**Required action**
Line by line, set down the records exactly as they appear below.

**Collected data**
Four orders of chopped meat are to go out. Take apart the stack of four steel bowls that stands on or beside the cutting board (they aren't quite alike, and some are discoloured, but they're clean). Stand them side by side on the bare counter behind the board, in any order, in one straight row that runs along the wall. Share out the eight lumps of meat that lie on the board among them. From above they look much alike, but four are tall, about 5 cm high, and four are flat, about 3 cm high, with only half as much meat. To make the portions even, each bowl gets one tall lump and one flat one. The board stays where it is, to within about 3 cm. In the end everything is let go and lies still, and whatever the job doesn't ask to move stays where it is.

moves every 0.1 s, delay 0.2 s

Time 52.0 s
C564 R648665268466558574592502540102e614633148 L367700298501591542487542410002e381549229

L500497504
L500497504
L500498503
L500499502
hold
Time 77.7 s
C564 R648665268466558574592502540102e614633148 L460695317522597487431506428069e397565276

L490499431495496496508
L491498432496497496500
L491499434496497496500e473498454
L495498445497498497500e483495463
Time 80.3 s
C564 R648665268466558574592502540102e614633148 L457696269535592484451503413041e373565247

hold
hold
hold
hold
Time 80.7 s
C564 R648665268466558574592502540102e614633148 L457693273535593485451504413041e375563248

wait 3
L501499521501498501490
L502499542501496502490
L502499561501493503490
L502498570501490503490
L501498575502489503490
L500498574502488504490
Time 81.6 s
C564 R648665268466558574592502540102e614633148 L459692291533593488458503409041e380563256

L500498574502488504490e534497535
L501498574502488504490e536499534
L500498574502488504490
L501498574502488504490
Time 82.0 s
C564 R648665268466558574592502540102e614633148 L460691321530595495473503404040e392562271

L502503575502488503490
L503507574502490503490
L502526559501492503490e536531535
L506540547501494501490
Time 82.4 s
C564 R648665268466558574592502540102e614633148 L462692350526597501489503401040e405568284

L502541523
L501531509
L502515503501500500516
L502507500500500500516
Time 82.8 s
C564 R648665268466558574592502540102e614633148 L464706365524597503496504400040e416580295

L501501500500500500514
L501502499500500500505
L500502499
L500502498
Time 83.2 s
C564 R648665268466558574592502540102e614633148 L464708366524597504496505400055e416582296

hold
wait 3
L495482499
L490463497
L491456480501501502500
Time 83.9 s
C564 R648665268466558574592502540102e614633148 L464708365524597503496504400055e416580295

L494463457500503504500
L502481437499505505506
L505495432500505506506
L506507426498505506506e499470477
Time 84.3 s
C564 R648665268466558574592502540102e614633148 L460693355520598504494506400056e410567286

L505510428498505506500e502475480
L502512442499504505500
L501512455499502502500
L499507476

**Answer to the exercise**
Four orders of chopped meat are to go out. Take apart the stack of four steel bowls that stands on or beside the cutting board (they aren't quite alike, and some are discoloured, but they're clean). Stand them side by side on the bare counter behind the board, in any order, in one straight row that runs along the wall. Share out the eight lumps of meat that lie on the board among them. From above they look much alike, but four are tall, about 5 cm high, and four are flat, about 3 cm high, with only half as much meat. To make the portions even, each bowl gets one tall lump and one flat one. The board stays where it is, to within about 3 cm. In the end everything is let go and lies still, and whatever the job doesn't ask to move stays where it is.

moves every 0.1 s, delay 0.2 s

Time 52.0 s
C564 R648665268466558574592502540102e614633148 L367700298501591542487542410002e381549229

L500497504
L500497504
L500498503
L500499502
hold
Time 77.7 s
C564 R648665268466558574592502540102e614633148 L460695317522597487431506428069e397565276

L490499431495496496508
L491498432496497496500
L491499434496497496500e473498454
L495498445497498497500e483495463
Time 80.3 s
C564 R648665268466558574592502540102e614633148 L457696269535592484451503413041e373565247

hold
hold
hold
hold
Time 80.7 s
C564 R648665268466558574592502540102e614633148 L457693273535593485451504413041e375563248

wait 3
L501499521501498501490
L502499542501496502490
L502499561501493503490
L502498570501490503490
L501498575502489503490
L500498574502488504490
Time 81.6 s
C564 R648665268466558574592502540102e614633148 L459692291533593488458503409041e380563256

L500498574502488504490e534497535
L501498574502488504490e536499534
L500498574502488504490
L501498574502488504490
Time 82.0 s
C564 R648665268466558574592502540102e614633148 L460691321530595495473503404040e392562271

L502503575502488503490
L503507574502490503490
L502526559501492503490e536531535
L506540547501494501490
Time 82.4 s
C564 R648665268466558574592502540102e614633148 L462692350526597501489503401040e405568284

L502541523
L501531509
L502515503501500500516
L502507500500500500516
Time 82.8 s
C564 R648665268466558574592502540102e614633148 L464706365524597503496504400040e416580295

L501501500500500500514
L501502499500500500505
L500502499
L500502498
Time 83.2 s
C564 R648665268466558574592502540102e614633148 L464708366524597504496505400055e416582296

hold
wait 3
L495482499
L490463497
L491456480501501502500
Time 83.9 s
C564 R648665268466558574592502540102e614633148 L464708365524597503496504400055e416580295

L494463457500503504500
L502481437499505505506
L505495432500505506506
L506507426498505506506e499470477
Time 84.3 s
C564 R648665268466558574592502540102e614633148 L460693355520598504494506400056e410567286

L505510428498505506500e502475480
L502512442499504505500
L501512455499502502500
L499507476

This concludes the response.